To obtain the curing probability \(\delta _i\), 50 equidistant values between \(\delta _{min}\) and \(\delta _{max}\) have been considered, and then the value giving the best fit of model (1) has been used to estimate the matrix B based on the least absolute shrinkage and selection operator (LASSO). For a general class of dynamics on networks (including the SIR model), completely different network topologies can result in the same dynamics. Hence, it is not possible to deduce the network accurately from observations, regardless of the reconstruction method: two very different networks perfectly match the observations, and there is no reason to infer one network instead of the other. Thus, though NIPA accurately predicts the dynamics, the estimated network B can be very different from the true network (Prasse and Van Mieghem 2020c).
Let n be the number of days in which the infection has been observed. To evaluate the prediction accuracy, a fixed number of days \(n_{neglect}\) is removed prior to \(v_i[1], v_i[2], \ldots , v_i[n]\). The model is then trained on the days \(v_i[1], v_i[2], \ldots , v_i[n- n_{neglect}]\). Thereafter, the omitted \(n_{neglect}\) days (\(k=n- n_{neglect}+1, \ldots , n\)) are predicted.

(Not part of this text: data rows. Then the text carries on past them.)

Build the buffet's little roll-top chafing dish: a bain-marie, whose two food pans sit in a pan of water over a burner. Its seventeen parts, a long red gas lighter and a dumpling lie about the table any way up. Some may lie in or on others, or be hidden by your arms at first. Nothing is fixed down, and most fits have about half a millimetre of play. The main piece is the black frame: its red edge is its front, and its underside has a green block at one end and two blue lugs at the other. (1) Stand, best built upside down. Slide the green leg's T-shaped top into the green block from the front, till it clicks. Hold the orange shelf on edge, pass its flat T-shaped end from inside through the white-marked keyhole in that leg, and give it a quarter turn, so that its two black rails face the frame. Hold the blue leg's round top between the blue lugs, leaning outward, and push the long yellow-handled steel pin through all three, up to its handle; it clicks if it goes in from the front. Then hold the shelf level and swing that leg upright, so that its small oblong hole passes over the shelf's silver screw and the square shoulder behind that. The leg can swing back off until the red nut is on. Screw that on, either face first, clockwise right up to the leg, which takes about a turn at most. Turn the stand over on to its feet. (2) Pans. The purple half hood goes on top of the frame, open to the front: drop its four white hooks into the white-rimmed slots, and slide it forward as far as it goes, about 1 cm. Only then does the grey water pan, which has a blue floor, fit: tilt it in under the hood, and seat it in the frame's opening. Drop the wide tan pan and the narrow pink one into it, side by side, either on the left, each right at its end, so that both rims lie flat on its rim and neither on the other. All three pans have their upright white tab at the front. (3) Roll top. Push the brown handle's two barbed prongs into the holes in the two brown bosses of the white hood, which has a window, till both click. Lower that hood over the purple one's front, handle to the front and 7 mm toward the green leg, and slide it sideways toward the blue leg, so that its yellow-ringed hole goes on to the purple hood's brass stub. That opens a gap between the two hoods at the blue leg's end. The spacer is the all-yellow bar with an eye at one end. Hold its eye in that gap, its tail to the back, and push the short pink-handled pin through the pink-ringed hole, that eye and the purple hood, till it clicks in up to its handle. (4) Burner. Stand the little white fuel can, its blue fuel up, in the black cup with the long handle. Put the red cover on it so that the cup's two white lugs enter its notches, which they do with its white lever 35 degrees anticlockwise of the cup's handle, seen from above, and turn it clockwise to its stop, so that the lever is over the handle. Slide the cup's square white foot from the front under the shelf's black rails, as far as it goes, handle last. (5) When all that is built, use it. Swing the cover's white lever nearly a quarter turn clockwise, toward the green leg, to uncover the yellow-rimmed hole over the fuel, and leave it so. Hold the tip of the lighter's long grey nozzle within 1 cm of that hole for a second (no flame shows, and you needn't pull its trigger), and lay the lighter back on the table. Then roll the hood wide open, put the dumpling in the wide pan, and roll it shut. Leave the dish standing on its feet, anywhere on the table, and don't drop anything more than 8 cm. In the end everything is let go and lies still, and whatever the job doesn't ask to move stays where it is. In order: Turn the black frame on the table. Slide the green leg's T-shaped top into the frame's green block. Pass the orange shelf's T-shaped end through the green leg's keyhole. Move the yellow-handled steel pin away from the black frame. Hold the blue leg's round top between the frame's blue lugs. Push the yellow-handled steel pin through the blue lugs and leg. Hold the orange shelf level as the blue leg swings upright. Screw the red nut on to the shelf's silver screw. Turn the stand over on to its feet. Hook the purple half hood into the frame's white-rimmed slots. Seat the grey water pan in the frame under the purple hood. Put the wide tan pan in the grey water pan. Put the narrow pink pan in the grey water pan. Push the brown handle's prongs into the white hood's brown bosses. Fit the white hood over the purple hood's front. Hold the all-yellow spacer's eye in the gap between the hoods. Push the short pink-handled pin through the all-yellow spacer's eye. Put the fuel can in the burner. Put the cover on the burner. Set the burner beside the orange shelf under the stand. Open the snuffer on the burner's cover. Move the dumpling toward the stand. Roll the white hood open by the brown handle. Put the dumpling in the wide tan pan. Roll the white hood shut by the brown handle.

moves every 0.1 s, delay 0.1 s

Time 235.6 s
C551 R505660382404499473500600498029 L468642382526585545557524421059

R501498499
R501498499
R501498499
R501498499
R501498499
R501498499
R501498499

It is possible to predict also \(n_{predict}\) days (\(k=n+1, \ldots , n+n_{predict}\)) ahead the number n of available observations, however, in such a case, we cannot evaluate the goodness of the prediction.
Prasse et al. (2020) showed that the approach accurately predicts the cumulative infections for \(n_{neglect} \le 5\). However, if the number of neglected days increases, then the prediction capability of NIPA decreases. NIPA assumes constant values for \(\beta _{ij}\), which, however, do not reflect the reality of the COVID-19 pandemic, because the containment measures imposed by the governments diminish \(\beta _{ij}\) and thus the spread of the infection. Hence, infection probabilities \(\beta _{ij}[k]\) which vary over time k should be considered in the epidemic model.